Navroji's soft drinks business grew quickly. He was able to convince the British armed forces to permit him to sell his drinks in both Malaya and India. As a result, his drinks were sold across Malaya and the South-east Asian region. In 1931, he also opened G. H. Café, which offered the popular curry tiffin meals together with Phoenix Aerated Water's drinks.

==Philanthropy==
While being treated at the Singapore General Hospital, Navroji asked his doctor and close friend Professor Gordon Ransome about why sick children had to sleep along the corridors of the hospital. In reply, Professor Ransome jokingly asked that since he was rich, why don't he contribute money to build a paediatric ward? Having heard this, he presented a SGD$950,000 check to the hospital for the construction of a third-class hospital ward for non-paying patients, saying that

"I cannot bear to think of sick children, and their mothers lying on the floors of hospital wards...because of the shortage of space and funds".

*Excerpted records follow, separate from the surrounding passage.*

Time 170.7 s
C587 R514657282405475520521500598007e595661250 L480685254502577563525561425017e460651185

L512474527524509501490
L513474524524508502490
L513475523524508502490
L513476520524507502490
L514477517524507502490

Using these funds, the government built a $1,500,000 block that housed two 150-bed paediatric wards that were equipped with the latest medical equipment of the day. However, Navroji died before the hospital wing was completed in 1955. Thus, the wing, named "Mistri Wing", was opened by his brother Hormusji Mistri.

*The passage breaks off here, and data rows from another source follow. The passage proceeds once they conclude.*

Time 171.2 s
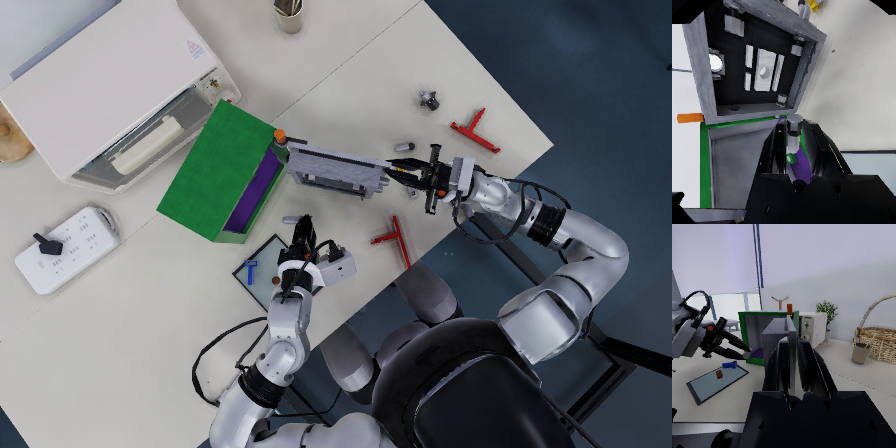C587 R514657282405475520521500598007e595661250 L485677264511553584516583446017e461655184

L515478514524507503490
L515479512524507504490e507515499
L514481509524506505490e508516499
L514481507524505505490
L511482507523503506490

Prior to this donation, Navroji had already donated SGD$50,000 to the University of Malaya to provide funds for the purchasing of equipment used in medical research and studies.

In his will, Navroji bequeathed half of his estate, worth SGD$1 million, to set up the Mistri Singapore Trust and the Mistri Bombay Trust. The beneficiaries of the Mistri Singapore Trust includes poor children, schoolchildren who faced financial difficulties and tuberculosis sufferers. The remainder of his estate was left to his family members, friends and former employees.

==Recognition==
For his role in sheltering homeless people during the Japanese Occupation of Singapore, the British King awarded Navroji the Order of the British Empire in 1946. The award was given under the name "Noel R. Mistri". In 1955, the British colonial government named a road "Mistri Road" in his honour. This road, located near Shenton Way, is one of several roads in the area that were named after Parsis. This was because the area used to be a burial ground for the Parsis in Singapore.

Mistri Wing, the paediatric ward which was built with Navroji's donations, was also named in his honour. The hospital wing still exists today at the Singapore General Hospital, though it now houses the National Heart Centre Singapore. It will soon be converted into a centre for diabetic care.